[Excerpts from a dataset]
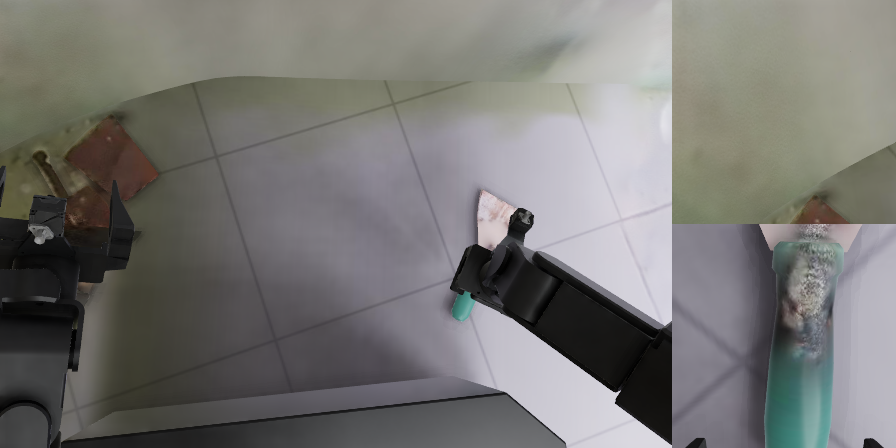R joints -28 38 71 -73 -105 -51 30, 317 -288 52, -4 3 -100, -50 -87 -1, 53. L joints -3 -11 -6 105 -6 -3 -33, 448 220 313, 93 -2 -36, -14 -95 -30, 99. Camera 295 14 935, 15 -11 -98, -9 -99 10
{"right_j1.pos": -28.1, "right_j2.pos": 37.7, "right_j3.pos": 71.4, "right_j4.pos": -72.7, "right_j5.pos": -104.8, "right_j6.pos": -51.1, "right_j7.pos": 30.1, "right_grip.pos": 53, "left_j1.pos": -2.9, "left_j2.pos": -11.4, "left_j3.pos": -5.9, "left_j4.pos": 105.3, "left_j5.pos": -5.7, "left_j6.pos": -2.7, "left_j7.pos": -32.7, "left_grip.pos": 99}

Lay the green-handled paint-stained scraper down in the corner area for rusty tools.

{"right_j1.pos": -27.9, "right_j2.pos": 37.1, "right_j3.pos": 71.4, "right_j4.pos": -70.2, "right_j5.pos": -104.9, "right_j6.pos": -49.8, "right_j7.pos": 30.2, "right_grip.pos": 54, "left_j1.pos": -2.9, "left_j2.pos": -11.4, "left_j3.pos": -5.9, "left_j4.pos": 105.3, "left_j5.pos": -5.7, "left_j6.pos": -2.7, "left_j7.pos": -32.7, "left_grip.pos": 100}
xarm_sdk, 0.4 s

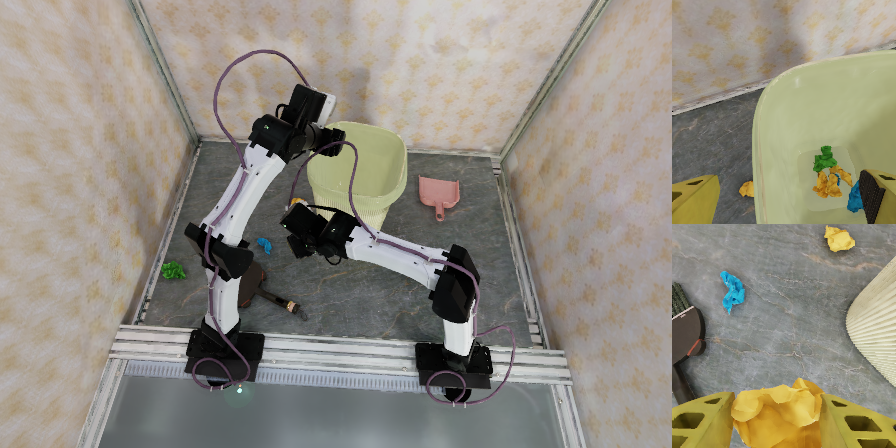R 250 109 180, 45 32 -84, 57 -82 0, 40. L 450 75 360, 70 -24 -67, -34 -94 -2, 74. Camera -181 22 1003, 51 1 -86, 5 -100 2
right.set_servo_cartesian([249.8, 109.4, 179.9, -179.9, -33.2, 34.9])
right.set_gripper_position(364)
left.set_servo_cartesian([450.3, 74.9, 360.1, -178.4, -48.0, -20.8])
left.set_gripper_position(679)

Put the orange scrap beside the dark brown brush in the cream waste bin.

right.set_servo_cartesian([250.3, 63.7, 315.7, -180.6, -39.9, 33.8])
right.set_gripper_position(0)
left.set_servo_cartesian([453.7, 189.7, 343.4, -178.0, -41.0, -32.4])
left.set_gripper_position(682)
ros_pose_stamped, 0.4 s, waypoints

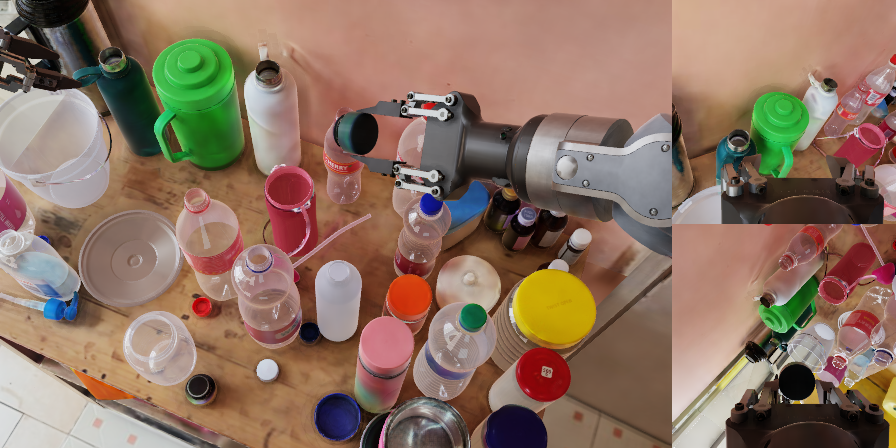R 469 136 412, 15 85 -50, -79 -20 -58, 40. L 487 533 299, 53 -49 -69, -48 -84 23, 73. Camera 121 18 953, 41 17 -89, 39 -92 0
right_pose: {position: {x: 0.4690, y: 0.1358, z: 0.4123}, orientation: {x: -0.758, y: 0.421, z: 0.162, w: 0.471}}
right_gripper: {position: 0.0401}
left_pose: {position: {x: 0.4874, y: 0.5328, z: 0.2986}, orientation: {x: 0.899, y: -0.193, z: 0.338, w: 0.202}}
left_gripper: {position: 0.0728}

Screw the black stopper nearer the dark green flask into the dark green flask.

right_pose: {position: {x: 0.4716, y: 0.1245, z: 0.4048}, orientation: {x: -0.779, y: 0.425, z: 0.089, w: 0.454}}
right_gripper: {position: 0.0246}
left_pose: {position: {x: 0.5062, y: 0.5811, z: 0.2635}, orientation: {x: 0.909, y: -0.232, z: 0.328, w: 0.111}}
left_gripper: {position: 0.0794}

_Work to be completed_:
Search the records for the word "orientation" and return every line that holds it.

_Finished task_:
right_pose: {position: {x: 0.4690, y: 0.1358, z: 0.4123}, orientation: {x: -0.758, y: 0.421, z: 0.162, w: 0.471}}
left_pose: {position: {x: 0.4874, y: 0.5328, z: 0.2986}, orientation: {x: 0.899, y: -0.193, z: 0.338, w: 0.202}}
right_pose: {position: {x: 0.4716, y: 0.1245, z: 0.4048}, orientation: {x: -0.779, y: 0.425, z: 0.089, w: 0.454}}
left_pose: {position: {x: 0.5062, y: 0.5811, z: 0.2635}, orientation: {x: 0.909, y: -0.232, z: 0.328, w: 0.111}}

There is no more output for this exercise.